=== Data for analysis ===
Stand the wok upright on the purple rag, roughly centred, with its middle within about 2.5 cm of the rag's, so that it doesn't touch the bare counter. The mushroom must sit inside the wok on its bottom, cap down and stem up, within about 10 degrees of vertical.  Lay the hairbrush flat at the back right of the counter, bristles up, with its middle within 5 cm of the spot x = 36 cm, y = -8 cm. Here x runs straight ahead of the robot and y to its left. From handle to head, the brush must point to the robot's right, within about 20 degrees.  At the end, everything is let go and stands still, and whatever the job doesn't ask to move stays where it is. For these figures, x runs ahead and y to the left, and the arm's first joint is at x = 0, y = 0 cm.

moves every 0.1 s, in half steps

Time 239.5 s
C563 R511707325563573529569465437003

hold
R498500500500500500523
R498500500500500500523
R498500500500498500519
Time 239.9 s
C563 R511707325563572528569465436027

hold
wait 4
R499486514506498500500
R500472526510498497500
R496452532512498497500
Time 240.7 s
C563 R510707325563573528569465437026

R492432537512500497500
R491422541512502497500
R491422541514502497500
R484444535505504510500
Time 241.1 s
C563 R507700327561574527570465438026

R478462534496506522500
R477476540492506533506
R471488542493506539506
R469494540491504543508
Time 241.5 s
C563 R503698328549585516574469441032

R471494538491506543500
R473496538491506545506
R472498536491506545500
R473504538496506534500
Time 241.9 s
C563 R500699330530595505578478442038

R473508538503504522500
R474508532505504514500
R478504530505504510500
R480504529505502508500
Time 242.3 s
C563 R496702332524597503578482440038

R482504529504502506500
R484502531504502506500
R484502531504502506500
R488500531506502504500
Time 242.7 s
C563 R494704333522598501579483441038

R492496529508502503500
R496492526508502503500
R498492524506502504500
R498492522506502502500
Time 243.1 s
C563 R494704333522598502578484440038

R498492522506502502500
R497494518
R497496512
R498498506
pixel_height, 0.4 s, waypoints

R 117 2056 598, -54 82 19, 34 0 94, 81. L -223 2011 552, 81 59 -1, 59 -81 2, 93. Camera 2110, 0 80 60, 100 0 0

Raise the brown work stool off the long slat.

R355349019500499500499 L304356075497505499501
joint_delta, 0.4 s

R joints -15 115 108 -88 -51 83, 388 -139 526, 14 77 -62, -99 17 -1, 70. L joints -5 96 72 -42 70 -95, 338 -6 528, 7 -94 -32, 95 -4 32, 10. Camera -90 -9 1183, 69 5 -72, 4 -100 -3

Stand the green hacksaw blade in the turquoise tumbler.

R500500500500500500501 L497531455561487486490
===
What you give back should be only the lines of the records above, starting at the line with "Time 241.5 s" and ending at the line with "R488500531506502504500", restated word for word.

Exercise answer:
Time 241.5 s
C563 R503698328549585516574469441032

R471494538491506543500
R473496538491506545506
R472498536491506545500
R473504538496506534500
Time 241.9 s
C563 R500699330530595505578478442038

R473508538503504522500
R474508532505504514500
R478504530505504510500
R480504529505502508500
Time 242.3 s
C563 R496702332524597503578482440038

R482504529504502506500
R484502531504502506500
R484502531504502506500
R488500531506502504500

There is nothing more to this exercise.